(ORDO NEWS) — Peruvian archaeologists have discovered the grave of a man who used musical instruments in his rituals.
Researchers from a joint Peruvian-Japanese archaeological expedition have found an unusual burial site at the Pacopampa archaeological site, the Peruvian Ministry of Culture said. This expedition has been conducting excavations in the republic for the seventeenth season.
The burial chamber is a conical hole with a diameter of one meter, sealed with a large piece of natural rock weighing more than half a ton. Preliminary dating is about 1000 BC. A man who died at the age of 25 to 35 is buried in the grave.
The burial device itself (especially the complicated way of sealing it) suggests that the buried person was not an easy person.
This is also confirmed by the rich grave goods: many different decorations made both from cheap material (shells) and from semi-precious stones – for example, malachite.
Among the items that belonged to this man, archaeologists found several pututo (pututo) – wind musical instruments made from large sea shells (Strombus sp.) from the coast of the Gulf of Guayaquil.
Pututo was first found in Chavin de Huantar. This is a complex of monuments left from the so-called Chavin archaeological culture.
The Chavin culture is dated to about 900-200 BC, its representatives lived in the north of modern Peru, in the mountains – above three kilometers from sea level.
Previously, scholars have noted traces of the influence of the Chavin culture in Pacopampa, although, according to dating, the latter appeared earlier, around 1200 BC, and lasted until 500 BC. That is, the pututo found in the tomb of Pacopampa is older than the Chavinian culture.
Researchers believe that the man buried in such an unusual way was not just a noble person (as evidenced by funeral gifts). They believe that he was a priest who used pututo in his rituals.
It may seem to our contemporary that sea shells are not very valuable items. But for the inhabitant of the Andean highlands, everything was different.
You have to walk to Guayaquil, near the sea coast – that is, go down from the mountains, transfer acclimatization, give up your usual food (we wrote earlier that the diet of people who lived in the Andes at different heights varied greatly and influenced their daily life).
Shells were valued so much that much later their cheap counterpart appeared – similar musical instruments began to be made from cattle horns.

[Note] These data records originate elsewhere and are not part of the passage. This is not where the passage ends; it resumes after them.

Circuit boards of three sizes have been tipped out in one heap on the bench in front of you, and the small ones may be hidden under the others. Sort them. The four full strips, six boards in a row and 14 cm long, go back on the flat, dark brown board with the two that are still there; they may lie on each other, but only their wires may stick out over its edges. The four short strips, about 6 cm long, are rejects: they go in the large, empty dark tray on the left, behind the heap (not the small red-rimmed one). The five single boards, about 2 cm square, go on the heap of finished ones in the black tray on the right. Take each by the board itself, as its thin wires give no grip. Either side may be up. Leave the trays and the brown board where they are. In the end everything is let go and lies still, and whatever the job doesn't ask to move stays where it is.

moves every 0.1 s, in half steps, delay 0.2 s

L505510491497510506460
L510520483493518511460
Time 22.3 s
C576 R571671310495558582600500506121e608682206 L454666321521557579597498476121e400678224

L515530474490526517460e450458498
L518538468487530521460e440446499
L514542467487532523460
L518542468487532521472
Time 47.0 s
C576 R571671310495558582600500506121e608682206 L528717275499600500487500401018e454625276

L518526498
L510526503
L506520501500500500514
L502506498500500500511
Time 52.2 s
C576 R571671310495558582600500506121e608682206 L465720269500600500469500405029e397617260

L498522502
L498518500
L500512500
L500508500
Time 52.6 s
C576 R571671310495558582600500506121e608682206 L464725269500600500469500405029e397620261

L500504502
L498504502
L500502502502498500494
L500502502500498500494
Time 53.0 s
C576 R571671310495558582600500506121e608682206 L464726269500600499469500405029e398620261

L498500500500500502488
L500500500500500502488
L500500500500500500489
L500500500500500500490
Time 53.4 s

The pututo remained a ritual musical instrument during the time of the Inca Empire – and even after the arrival of Europeans in the New World.
The assumption that the deceased was a priest is based on the very place where he was buried. The fact is that Pacopampa is not an ordinary settlement, but a ceremonial complex, which, apparently, was used by representatives of different cultures.
The history of the complex is divided into three parts. The first of them (Pakopampa I, 1200-900 BC) is the most mysterious. Then the first buildings appeared, in which the first priests performed their rituals.
But who these people were is not yet clear. Then the so-called Pacopampa II period (900-500 BC) is singled out, when signs of the Chavin culture arise and spread, the carriers of which were mainly the predecessors of the Quechua (the main part of the population of the future Inca empire).
The last period is Pacopampa III (500-100 BC), the time of the appearance of the people, the bearer of the Cajamarca culture .
Pacopampa consists of terraces, the topmost of which, according to scientists, was considered the most prestigious place for both rituals and burial. Although treasure hunters have plundered the monument for centuries, archaeologists have found a significant number of artifacts and burials.
We talked about one of them, the burial of the priest of the Serpent-Jaguar, here . But the new find is older than both this grave and the tomb of the so-called Lady of Pacopampa, a woman with an unusually elongated skull, which the researchers considered the ruler of those places. She died around 900 BC.